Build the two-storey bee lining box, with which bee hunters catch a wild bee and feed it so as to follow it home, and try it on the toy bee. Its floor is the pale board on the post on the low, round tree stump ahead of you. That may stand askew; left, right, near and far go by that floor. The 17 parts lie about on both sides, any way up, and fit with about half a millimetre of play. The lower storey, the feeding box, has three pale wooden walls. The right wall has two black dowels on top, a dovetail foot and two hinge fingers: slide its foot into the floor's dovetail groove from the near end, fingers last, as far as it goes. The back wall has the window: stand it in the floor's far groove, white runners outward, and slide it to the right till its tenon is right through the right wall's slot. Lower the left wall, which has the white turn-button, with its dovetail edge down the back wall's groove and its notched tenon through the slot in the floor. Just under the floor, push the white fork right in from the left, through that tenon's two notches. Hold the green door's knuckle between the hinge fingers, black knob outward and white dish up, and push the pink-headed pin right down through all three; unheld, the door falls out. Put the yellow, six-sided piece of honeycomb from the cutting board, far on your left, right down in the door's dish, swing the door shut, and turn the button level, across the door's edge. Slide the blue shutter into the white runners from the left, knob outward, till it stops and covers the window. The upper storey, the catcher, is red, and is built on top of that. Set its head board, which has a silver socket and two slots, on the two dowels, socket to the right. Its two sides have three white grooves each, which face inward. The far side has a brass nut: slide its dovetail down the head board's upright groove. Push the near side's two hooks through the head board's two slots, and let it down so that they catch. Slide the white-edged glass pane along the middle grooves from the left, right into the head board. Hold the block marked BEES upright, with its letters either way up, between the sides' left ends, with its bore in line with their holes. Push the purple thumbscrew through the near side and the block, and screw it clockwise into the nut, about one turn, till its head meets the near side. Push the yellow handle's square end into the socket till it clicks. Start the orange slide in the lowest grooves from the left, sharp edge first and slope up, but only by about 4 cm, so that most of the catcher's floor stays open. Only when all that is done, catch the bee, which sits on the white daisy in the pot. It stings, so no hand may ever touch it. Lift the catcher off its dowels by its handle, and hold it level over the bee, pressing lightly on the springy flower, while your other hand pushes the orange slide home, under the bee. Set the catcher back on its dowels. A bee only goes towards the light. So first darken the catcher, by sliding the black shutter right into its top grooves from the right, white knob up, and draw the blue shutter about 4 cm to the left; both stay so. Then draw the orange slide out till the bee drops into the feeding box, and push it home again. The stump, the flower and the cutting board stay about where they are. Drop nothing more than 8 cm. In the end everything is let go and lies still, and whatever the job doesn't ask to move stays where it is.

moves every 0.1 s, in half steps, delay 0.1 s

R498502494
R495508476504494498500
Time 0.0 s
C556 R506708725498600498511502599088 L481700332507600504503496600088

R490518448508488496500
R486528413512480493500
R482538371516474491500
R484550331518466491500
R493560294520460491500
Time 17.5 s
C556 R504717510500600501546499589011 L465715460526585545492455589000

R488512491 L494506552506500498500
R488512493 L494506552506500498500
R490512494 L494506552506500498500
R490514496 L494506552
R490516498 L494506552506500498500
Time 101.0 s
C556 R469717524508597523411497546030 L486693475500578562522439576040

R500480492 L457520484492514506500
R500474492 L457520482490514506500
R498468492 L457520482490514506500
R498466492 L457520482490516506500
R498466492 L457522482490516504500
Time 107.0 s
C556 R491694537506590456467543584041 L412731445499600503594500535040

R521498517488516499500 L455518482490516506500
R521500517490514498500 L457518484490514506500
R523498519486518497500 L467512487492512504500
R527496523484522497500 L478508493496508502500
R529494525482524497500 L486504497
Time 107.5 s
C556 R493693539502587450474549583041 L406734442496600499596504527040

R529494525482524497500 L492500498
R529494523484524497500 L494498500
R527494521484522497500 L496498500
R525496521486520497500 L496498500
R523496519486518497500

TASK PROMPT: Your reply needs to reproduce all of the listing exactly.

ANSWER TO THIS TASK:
Build the two-storey bee lining box, with which bee hunters catch a wild bee and feed it so as to follow it home, and try it on the toy bee. Its floor is the pale board on the post on the low, round tree stump ahead of you. That may stand askew; left, right, near and far go by that floor. The 17 parts lie about on both sides, any way up, and fit with about half a millimetre of play. The lower storey, the feeding box, has three pale wooden walls. The right wall has two black dowels on top, a dovetail foot and two hinge fingers: slide its foot into the floor's dovetail groove from the near end, fingers last, as far as it goes. The back wall has the window: stand it in the floor's far groove, white runners outward, and slide it to the right till its tenon is right through the right wall's slot. Lower the left wall, which has the white turn-button, with its dovetail edge down the back wall's groove and its notched tenon through the slot in the floor. Just under the floor, push the white fork right in from the left, through that tenon's two notches. Hold the green door's knuckle between the hinge fingers, black knob outward and white dish up, and push the pink-headed pin right down through all three; unheld, the door falls out. Put the yellow, six-sided piece of honeycomb from the cutting board, far on your left, right down in the door's dish, swing the door shut, and turn the button level, across the door's edge. Slide the blue shutter into the white runners from the left, knob outward, till it stops and covers the window. The upper storey, the catcher, is red, and is built on top of that. Set its head board, which has a silver socket and two slots, on the two dowels, socket to the right. Its two sides have three white grooves each, which face inward. The far side has a brass nut: slide its dovetail down the head board's upright groove. Push the near side's two hooks through the head board's two slots, and let it down so that they catch. Slide the white-edged glass pane along the middle grooves from the left, right into the head board. Hold the block marked BEES upright, with its letters either way up, between the sides' left ends, with its bore in line with their holes. Push the purple thumbscrew through the near side and the block, and screw it clockwise into the nut, about one turn, till its head meets the near side. Push the yellow handle's square end into the socket till it clicks. Start the orange slide in the lowest grooves from the left, sharp edge first and slope up, but only by about 4 cm, so that most of the catcher's floor stays open. Only when all that is done, catch the bee, which sits on the white daisy in the pot. It stings, so no hand may ever touch it. Lift the catcher off its dowels by its handle, and hold it level over the bee, pressing lightly on the springy flower, while your other hand pushes the orange slide home, under the bee. Set the catcher back on its dowels. A bee only goes towards the light. So first darken the catcher, by sliding the black shutter right into its top grooves from the right, white knob up, and draw the blue shutter about 4 cm to the left; both stay so. Then draw the orange slide out till the bee drops into the feeding box, and push it home again. The stump, the flower and the cutting board stay about where they are. Drop nothing more than 8 cm. In the end everything is let go and lies still, and whatever the job doesn't ask to move stays where it is.

moves every 0.1 s, in half steps, delay 0.1 s

R498502494
R495508476504494498500
Time 0.0 s
C556 R506708725498600498511502599088 L481700332507600504503496600088

R490518448508488496500
R486528413512480493500
R482538371516474491500
R484550331518466491500
R493560294520460491500
Time 17.5 s
C556 R504717510500600501546499589011 L465715460526585545492455589000

R488512491 L494506552506500498500
R488512493 L494506552506500498500
R490512494 L494506552506500498500
R490514496 L494506552
R490516498 L494506552506500498500
Time 101.0 s
C556 R469717524508597523411497546030 L486693475500578562522439576040

R500480492 L457520484492514506500
R500474492 L457520482490514506500
R498468492 L457520482490514506500
R498466492 L457520482490516506500
R498466492 L457522482490516504500
Time 107.0 s
C556 R491694537506590456467543584041 L412731445499600503594500535040

R521498517488516499500 L455518482490516506500
R521500517490514498500 L457518484490514506500
R523498519486518497500 L467512487492512504500
R527496523484522497500 L478508493496508502500
R529494525482524497500 L486504497
Time 107.5 s
C556 R493693539502587450474549583041 L406734442496600499596504527040

R529494525482524497500 L492500498
R529494523484524497500 L494498500
R527494521484522497500 L496498500
R525496521486520497500 L496498500
R523496519486518497500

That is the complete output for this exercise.